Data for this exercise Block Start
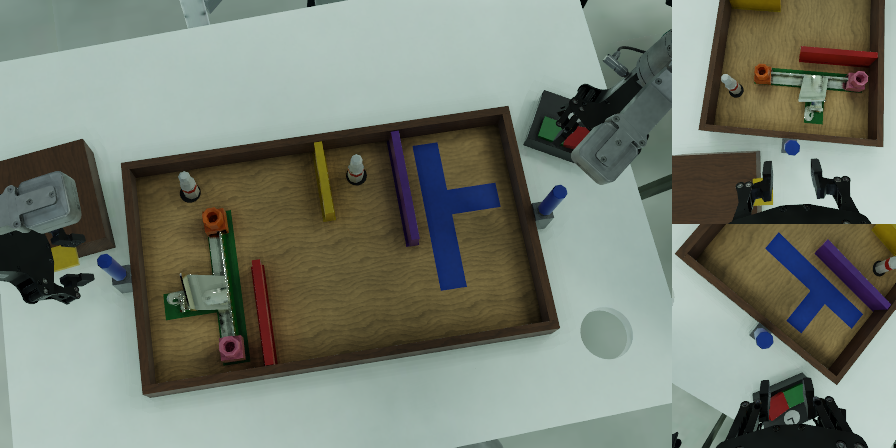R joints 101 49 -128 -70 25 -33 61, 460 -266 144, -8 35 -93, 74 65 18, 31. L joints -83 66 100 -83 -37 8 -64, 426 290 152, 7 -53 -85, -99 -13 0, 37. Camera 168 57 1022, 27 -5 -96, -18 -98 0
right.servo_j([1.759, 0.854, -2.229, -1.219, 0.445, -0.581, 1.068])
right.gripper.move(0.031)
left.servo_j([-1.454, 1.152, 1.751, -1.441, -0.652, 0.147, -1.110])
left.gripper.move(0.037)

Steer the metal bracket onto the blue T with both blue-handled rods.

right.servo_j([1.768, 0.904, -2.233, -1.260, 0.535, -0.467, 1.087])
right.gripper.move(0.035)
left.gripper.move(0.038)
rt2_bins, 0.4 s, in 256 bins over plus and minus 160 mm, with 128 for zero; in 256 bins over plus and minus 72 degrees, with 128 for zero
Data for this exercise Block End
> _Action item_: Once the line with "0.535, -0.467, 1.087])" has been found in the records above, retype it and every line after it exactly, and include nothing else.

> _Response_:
right.servo_j([1.768, 0.904, -2.233, -1.260, 0.535, -0.467, 1.087])
right.gripper.move(0.035)
left.gripper.move(0.038)
rt2_bins, 0.4 s, in 256 bins over plus and minus 160 mm, with 128 for zero; in 256 bins over plus and minus 72 degrees, with 128 for zero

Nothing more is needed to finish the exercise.